After months of debugging, testing, testing, and testing we’ve found the cause for TCP packets going missing from our EC2 instances: it is a Xen issue apparently.
TCP packets flow normally and then, suddenly, it stops. Data from remote host to the cloud instance still flow, with TCP ACKs coming in from the cloud, but no downstream data. Nothing.
tshark captures show both ends’ sockets working as expected with retransmissions, except no data from the cloud propagates to the remote host. netstat shows thousands of bytes outgoing, but doesn’t decrease.
At first I assumed it was a bad-apple router in the path, but magically a rinetd tunnel to a different port did not make the issue appear.
What I should have realized earlier was that ifconfig clearly shows TX packets dropped, which should have made me check the kernel log file: /var/log/kern.log. This gave the root cause:
xen_netfront: xennet: skb rides the rocket: 19 slots
The root cause
It seems to be a Xen kernel module bug in kernels > 3.7 (according to this). The upstream discussion on Xen is here.
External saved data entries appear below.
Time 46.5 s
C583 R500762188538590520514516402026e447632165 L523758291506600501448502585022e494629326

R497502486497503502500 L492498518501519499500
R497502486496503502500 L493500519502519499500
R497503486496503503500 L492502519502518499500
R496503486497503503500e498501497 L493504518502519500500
Apparently some traffic leads to more skb slots, which leads to the kernel module dropping the packets. According to the Xen mailing list it seems that a linearization of the pages in the data is needed.
Until the Xen upstream issue is fixed and backported to the kernels on the EC2 Linux distributions a workaround may be used. Disabling TCP segmentation offloading and generic segmentation offloading does the trick.
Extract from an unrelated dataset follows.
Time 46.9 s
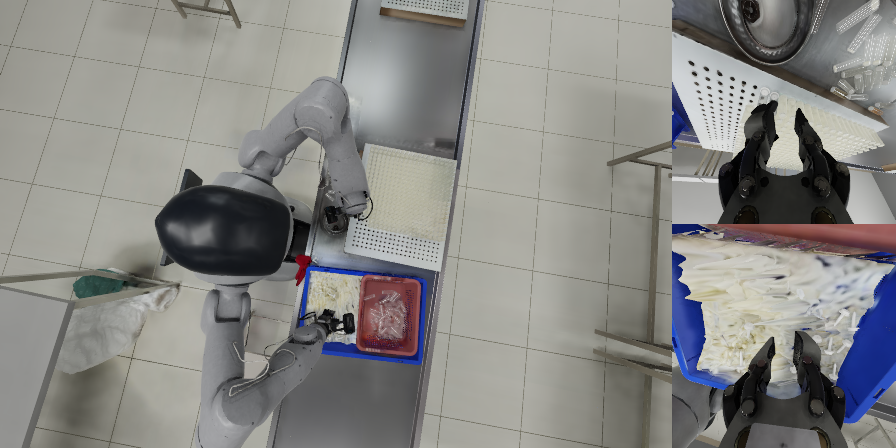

sudo ethtool -K eth0 tso off gso off
It may, however, have a performance impact, but so far we haven’t noticed any issues.
After thinking some black magic was involved it seems, once again, that there is always a logical explanation. The strangest of all was that the rinetd tunnel didn’t have the same behavior. In retrospect it must be due to the traffic “fingerprint” being different and not causing the excess skb slots.
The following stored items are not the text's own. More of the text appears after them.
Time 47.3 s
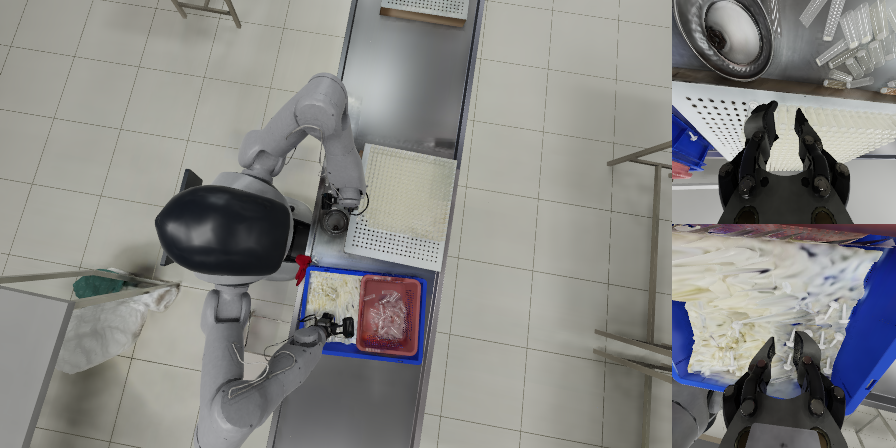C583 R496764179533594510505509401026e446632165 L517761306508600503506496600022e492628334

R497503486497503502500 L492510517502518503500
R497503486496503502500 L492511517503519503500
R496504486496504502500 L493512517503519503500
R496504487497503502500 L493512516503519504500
If you’ve found this post useful or are struggling with something similar, please leave a comment.
EDIT: Wed, March 4, 2015
It seems that the kernel was updated with a fix as can be seen here. I will stop the workaround and see if the problem has in fact been fixed in the near future.
EDIT: Fri, September 4, 2015
I can confirm that the issue is not present anymore. Tested on Ubuntu 15.04.